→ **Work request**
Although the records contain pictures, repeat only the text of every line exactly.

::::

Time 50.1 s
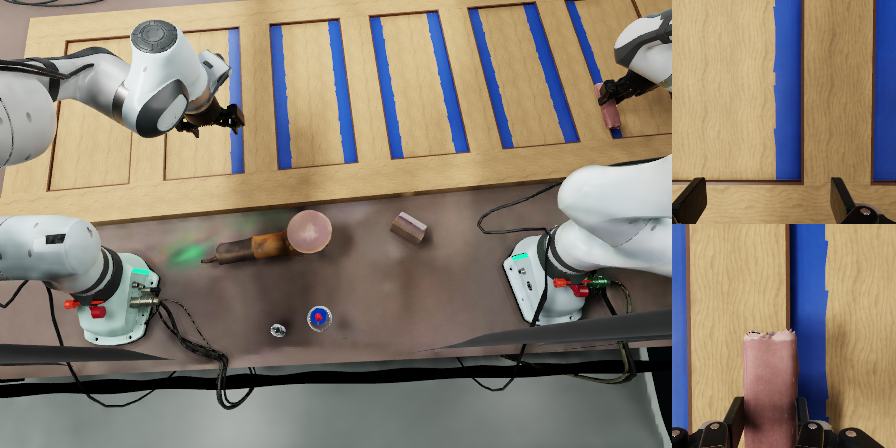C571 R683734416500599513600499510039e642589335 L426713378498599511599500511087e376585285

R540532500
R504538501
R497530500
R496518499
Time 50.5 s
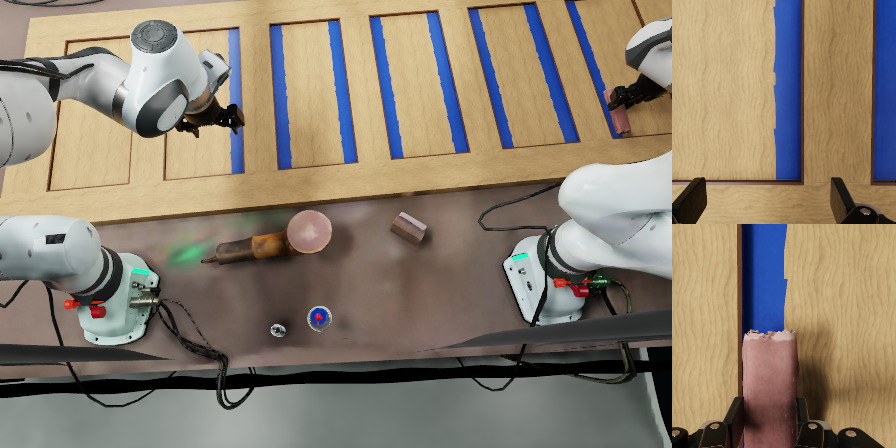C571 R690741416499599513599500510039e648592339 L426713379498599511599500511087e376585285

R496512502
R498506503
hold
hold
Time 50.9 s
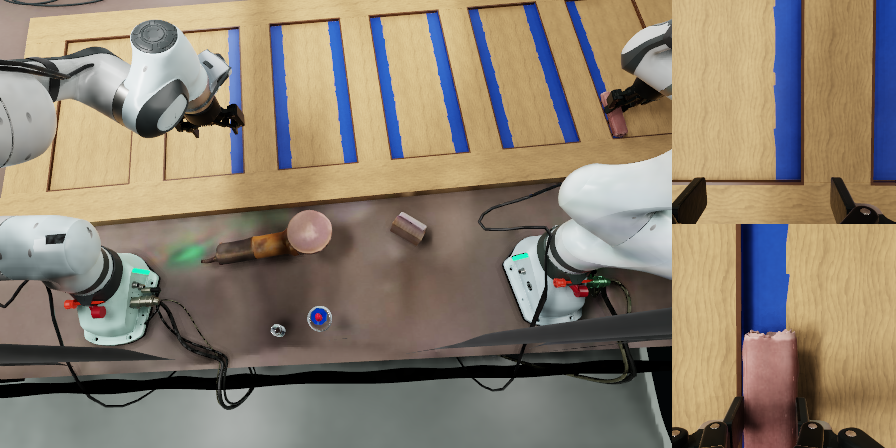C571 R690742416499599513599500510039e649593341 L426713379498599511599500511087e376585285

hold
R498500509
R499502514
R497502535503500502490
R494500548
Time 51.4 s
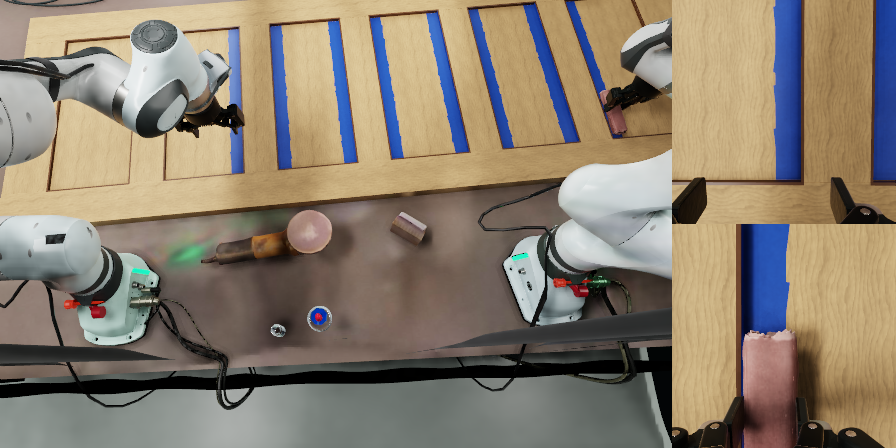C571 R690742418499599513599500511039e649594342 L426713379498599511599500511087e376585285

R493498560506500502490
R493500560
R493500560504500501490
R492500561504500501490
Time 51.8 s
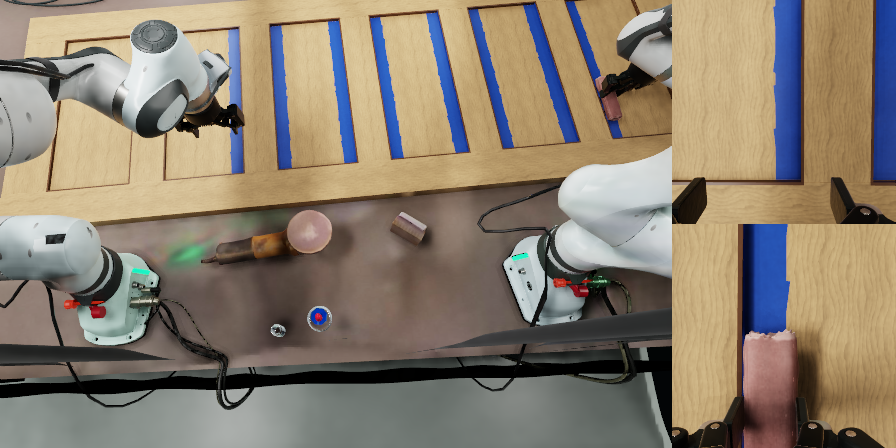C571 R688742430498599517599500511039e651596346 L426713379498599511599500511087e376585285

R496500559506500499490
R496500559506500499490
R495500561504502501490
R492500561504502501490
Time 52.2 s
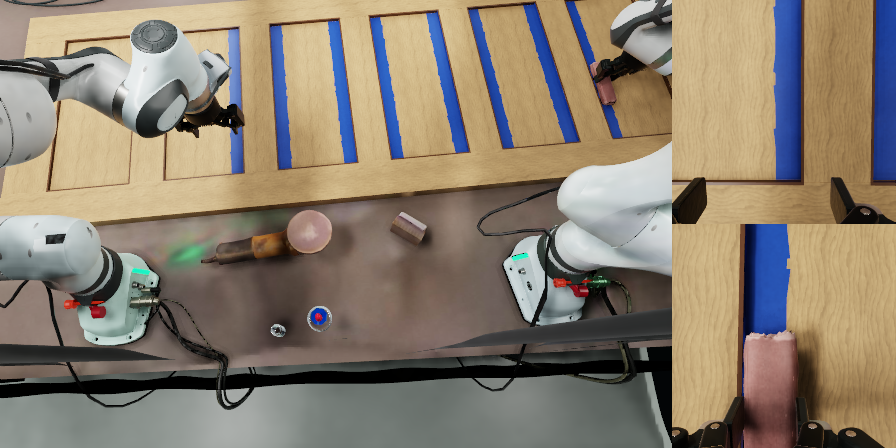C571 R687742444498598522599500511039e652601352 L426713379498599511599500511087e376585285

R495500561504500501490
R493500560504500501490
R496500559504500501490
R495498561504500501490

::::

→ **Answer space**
Time 50.1 s
C571 R683734416500599513600499510039e642589335 L426713378498599511599500511087e376585285

R540532500
R504538501
R497530500
R496518499
Time 50.5 s
C571 R690741416499599513599500510039e648592339 L426713379498599511599500511087e376585285

R496512502
R498506503
hold
hold
Time 50.9 s
C571 R690742416499599513599500510039e649593341 L426713379498599511599500511087e376585285

hold
R498500509
R499502514
R497502535503500502490
R494500548
Time 51.4 s
C571 R690742418499599513599500511039e649594342 L426713379498599511599500511087e376585285

R493498560506500502490
R493500560
R493500560504500501490
R492500561504500501490
Time 51.8 s
C571 R688742430498599517599500511039e651596346 L426713379498599511599500511087e376585285

R496500559506500499490
R496500559506500499490
R495500561504502501490
R492500561504502501490
Time 52.2 s
C571 R687742444498598522599500511039e652601352 L426713379498599511599500511087e376585285

R495500561504500501490
R493500560504500501490
R496500559504500501490
R495498561504500501490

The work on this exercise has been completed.